冒頭は、「ドン・キホーテのヴァリエーション」。満面の笑顔で踊りはいとも軽やか。でも踊り終わった時、司会の武が「しんどいでしょう」と尋ねると、息を切らして「ハードです」と思わず本音がでました。
「落選娘が世界へ」という副題が付いているように、康村和恵さんのプリマへの道は、決して平坦ではなかったようです。子供の頃は「上がり症」でレッスンではうまくできてもコンクールの本番はいつも失敗。
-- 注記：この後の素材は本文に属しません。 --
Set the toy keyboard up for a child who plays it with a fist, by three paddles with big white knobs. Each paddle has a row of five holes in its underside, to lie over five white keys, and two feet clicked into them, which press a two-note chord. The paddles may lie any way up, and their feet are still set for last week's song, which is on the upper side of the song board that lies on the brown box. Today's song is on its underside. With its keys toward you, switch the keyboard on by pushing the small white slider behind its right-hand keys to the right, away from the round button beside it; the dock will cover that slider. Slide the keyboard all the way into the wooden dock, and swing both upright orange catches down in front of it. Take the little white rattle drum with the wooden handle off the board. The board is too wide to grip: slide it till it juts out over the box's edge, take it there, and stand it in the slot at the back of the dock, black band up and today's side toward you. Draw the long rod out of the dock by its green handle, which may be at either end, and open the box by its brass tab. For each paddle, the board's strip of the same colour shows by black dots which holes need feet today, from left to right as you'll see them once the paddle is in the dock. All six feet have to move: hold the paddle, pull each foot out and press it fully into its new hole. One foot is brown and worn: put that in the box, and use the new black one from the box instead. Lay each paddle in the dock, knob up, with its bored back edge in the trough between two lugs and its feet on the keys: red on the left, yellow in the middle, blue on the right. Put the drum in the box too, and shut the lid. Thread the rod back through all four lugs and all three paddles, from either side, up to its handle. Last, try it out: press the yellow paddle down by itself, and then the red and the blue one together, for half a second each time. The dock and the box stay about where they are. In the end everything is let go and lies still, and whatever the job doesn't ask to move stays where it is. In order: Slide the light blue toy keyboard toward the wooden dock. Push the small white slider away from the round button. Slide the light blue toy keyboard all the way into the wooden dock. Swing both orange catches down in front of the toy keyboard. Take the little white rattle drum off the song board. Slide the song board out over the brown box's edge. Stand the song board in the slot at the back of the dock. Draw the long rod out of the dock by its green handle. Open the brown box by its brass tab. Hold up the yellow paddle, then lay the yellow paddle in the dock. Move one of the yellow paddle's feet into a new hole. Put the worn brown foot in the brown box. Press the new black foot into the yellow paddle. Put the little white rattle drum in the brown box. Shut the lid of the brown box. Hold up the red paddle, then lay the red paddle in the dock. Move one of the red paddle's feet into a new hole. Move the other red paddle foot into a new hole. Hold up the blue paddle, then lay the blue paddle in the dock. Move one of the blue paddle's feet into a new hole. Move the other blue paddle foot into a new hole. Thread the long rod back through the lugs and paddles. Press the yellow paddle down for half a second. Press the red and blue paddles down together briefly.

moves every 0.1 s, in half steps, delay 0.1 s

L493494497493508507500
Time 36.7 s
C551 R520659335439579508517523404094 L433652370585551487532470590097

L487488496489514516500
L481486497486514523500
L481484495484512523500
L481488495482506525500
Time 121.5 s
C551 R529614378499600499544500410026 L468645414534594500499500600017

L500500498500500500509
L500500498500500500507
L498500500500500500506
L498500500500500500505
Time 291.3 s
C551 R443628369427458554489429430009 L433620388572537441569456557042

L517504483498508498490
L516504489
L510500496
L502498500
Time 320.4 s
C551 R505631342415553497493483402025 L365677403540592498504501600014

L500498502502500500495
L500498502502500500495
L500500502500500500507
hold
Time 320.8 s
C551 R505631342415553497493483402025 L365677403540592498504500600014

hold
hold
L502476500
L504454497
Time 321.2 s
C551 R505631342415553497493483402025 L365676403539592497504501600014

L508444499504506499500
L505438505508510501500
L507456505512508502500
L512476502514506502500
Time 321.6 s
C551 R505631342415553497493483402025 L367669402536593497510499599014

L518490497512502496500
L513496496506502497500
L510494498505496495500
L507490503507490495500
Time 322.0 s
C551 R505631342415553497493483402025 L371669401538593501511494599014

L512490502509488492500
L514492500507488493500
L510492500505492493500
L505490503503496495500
その後一大決心をして、15歳でボリショイバレエ学校に留学、19995年、スイス・ローザンヌ国際バレエコンクール・スカラシップ賞受賞、そして96年、ドレスデンバレエ団入団。たまたま、怪我をしたプリマの代役として主役を踊ったのがきっかけで、2001年、同バレエ団でファースト・ソリストに昇格。そして、2003年、熊川哲也の主催するK-BALLETへ。
この番組では、先の「ドンキホーテのソロ」と、シルビア・グラブさんとの共演で「蘇州夜曲」を踊りましたが、体がとてもやわらかく、しなやかでした。小柄にもかかわらず、手足が長く、体のバランスがとれているから、背が高く見えるのでしょう。
終盤近くの「蘇州夜曲」は、シルビアさんが蘇州夜曲を歌って、それに合わせて、熊川哲也振付で康村さんが踊るというもの。黄色いチャイナ服姿で歌うシルビアさんに、グレーの中国服のような衣装で踊る康村さん、二人の歌と踊りがとてもよく調和がとれて見事でした。曲の最後で、康村さんが、近づいてきて、頭をかしげて、シルビアさんの肩にもたれて・・・、その可愛らしいこと。歌う者と踊る者が、ここで一体化しするという、おもしろい振り付けだと思いました。ただ、コンテンポラリーではなく、クラシックに近い振付なので、トゥシューズでなかったのは残念。トゥで踊ったら、一層、康村さんさんの、繊細さ、可愛らしさが際立ったに違いありません。
子供の頃、上がり症で失敗したという彼女、今でも緊張すると言っていましたが、舞台で緊張するからこそ、新鮮さが持続できるのでしょう。くるぶしを骨折しても最後まで踊り続けたという強い精神力の持ち主、一層の活躍が楽しみです。